Happle (1986) suggested that this condition may be explained by a dominant lethal gene arising as a somatic mutation in the early embryo or a gametic half-chromatid mutation and surviving by mosaicism. The experimental model in mice is the rescue of a lethal genotype by chimerism with a normal embryo (Bennett, 1978). Happle (1986) suggested a similar mechanism for the Proteus syndrome (176920) and the McCune-Albright syndrome (174800).

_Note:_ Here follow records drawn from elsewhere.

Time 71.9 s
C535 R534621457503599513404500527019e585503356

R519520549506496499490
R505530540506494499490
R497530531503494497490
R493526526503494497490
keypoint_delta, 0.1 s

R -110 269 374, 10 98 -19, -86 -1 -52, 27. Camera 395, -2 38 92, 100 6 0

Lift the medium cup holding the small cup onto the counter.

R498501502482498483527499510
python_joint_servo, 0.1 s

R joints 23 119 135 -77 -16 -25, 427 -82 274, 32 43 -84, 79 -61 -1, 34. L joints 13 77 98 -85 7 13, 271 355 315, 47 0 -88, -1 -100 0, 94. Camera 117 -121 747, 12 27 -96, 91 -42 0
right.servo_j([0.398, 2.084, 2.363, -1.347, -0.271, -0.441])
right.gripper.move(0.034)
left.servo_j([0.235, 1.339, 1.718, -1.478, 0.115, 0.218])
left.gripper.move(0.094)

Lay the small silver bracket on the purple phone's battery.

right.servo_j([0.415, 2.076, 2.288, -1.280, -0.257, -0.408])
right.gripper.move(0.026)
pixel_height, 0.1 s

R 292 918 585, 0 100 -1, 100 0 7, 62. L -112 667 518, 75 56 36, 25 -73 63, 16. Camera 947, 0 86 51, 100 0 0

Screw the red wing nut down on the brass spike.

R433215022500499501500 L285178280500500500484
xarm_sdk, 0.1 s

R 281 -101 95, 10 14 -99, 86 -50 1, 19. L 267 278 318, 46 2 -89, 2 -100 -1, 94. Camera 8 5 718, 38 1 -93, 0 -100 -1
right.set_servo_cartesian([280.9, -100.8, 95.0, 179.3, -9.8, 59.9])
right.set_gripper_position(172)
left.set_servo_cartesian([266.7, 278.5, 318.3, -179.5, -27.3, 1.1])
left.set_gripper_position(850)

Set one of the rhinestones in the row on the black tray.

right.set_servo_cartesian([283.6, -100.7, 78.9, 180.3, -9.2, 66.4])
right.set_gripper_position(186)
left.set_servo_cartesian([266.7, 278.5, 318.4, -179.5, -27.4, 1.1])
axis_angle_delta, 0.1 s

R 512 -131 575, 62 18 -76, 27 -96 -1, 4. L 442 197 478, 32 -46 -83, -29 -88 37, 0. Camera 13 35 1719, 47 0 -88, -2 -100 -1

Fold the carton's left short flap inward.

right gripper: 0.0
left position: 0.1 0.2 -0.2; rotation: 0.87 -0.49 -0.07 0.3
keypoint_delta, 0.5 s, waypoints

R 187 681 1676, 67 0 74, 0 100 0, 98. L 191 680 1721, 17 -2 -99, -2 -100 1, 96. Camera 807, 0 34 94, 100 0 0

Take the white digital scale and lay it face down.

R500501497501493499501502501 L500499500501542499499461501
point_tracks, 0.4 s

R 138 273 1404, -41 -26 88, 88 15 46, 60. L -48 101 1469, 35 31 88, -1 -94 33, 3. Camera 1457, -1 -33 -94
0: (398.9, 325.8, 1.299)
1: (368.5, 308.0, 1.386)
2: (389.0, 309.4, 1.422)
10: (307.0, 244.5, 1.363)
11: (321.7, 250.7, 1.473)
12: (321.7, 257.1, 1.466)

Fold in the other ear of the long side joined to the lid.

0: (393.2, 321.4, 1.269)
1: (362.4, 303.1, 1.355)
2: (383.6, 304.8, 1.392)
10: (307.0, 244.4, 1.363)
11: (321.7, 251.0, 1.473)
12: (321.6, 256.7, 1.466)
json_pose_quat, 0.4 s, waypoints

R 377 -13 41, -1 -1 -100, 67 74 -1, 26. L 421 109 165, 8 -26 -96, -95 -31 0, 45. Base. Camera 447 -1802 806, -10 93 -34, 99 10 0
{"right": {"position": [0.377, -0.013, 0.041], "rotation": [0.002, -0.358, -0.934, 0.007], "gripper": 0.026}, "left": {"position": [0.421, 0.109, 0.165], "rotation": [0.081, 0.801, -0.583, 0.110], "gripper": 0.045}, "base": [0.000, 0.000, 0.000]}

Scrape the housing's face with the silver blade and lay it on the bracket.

Kousseff (1992) posited that JNP is, like other phakomatoses, a paracrine growth regulation disorder or paracrinopathy, i.e., dysregulation of paracrine growth and of transforming growth factors at cellular and extracellular matrix levels, leading to localized over- and undergrowth anomalies. For the deficiencies, he adopted the term used by Gomez (1988), i.e., hamartias, parallel to the term hamartomas. He reviewed 13 cases, including one of extraordinarily severe and widespread distribution.

Molecular Genetics

Groesser et al. (2012) analyzed tissue from 2 unrelated patients with Schimmelpenning-Feuerstein-Mims syndrome for RAS hotspot mutations. One patient (Zutt et al., 2003) carried a mutation in the HRAS gene (G13R; 190020.0017) and the other patient (Rijntjes-Jacobs et al., 2010) carried a mutation in the KRAS gene (G12D; 190070.0005). In both patients, the mutations were present in lesional tissue, including nevus sebaceous, but not in nonlesional skin or blood leukocytes, consistent with a somatic mosaic state. Functional analysis of mutant cells carrying the HRAS G13R mutation showed constitutive activation of the MAPK (see 176948) and PI3K (see 171834)/AKT (164730) signaling pathways. Somatic mutations in the HRAS and/or KRAS genes were also found in 97% of 65 isolated sebaceous nevi tissues. The authors postulated that the mosaic mutation likely extends to extracutaneous tissues in SFM compared to isolated sebaceous nevi, which could explain the phenotypic pleiotropy.

Lim et al. (2014) identified a somatic NRAS mutation (Q61R; 164790.0002) in a 7-year-old Caucasian female who presented at birth with linear epidermal nevi on the left side of her body as well as dysplastic bone with a sclerotic appearance of the femur.